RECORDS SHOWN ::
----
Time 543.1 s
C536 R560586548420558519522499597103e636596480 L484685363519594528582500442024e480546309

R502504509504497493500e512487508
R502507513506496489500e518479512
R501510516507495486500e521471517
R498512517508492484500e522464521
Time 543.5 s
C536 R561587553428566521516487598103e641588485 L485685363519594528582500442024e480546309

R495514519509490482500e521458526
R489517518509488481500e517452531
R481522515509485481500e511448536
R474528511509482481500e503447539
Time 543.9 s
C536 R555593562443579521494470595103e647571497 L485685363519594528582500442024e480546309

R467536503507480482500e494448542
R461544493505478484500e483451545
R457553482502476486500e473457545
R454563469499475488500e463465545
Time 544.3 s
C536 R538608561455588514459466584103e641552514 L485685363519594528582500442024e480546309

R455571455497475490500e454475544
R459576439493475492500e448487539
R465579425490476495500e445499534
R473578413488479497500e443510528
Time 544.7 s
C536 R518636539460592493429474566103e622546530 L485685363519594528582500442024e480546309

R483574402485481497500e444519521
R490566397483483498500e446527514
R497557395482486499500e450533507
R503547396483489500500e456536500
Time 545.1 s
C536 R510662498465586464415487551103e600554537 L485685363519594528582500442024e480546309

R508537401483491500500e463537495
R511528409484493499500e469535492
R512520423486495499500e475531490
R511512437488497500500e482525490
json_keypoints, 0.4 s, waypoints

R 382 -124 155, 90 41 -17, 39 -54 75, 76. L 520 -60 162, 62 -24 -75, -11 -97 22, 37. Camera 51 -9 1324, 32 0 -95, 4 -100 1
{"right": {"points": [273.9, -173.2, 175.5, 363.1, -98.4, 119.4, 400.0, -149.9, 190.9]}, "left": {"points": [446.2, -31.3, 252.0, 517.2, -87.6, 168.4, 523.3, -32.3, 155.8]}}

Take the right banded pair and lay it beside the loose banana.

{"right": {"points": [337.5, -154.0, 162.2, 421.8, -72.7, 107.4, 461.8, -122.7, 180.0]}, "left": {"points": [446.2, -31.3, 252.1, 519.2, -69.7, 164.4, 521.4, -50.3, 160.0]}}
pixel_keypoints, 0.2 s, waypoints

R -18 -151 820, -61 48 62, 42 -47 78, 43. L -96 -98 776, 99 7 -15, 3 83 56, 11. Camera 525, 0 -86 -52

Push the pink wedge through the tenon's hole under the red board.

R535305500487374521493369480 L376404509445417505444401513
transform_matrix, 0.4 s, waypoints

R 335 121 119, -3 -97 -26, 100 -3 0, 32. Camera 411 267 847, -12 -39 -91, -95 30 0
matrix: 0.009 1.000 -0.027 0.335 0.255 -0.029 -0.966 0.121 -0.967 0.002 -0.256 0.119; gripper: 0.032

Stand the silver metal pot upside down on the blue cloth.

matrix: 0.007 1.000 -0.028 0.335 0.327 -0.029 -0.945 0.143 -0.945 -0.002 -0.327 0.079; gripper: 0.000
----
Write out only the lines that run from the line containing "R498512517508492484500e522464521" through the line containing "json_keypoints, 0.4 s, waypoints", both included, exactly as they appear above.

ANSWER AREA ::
R498512517508492484500e522464521
Time 543.5 s
C536 R561587553428566521516487598103e641588485 L485685363519594528582500442024e480546309

R495514519509490482500e521458526
R489517518509488481500e517452531
R481522515509485481500e511448536
R474528511509482481500e503447539
Time 543.9 s
C536 R555593562443579521494470595103e647571497 L485685363519594528582500442024e480546309

R467536503507480482500e494448542
R461544493505478484500e483451545
R457553482502476486500e473457545
R454563469499475488500e463465545
Time 544.3 s
C536 R538608561455588514459466584103e641552514 L485685363519594528582500442024e480546309

R455571455497475490500e454475544
R459576439493475492500e448487539
R465579425490476495500e445499534
R473578413488479497500e443510528
Time 544.7 s
C536 R518636539460592493429474566103e622546530 L485685363519594528582500442024e480546309

R483574402485481497500e444519521
R490566397483483498500e446527514
R497557395482486499500e450533507
R503547396483489500500e456536500
Time 545.1 s
C536 R510662498465586464415487551103e600554537 L485685363519594528582500442024e480546309

R508537401483491500500e463537495
R511528409484493499500e469535492
R512520423486495499500e475531490
R511512437488497500500e482525490
json_keypoints, 0.4 s, waypoints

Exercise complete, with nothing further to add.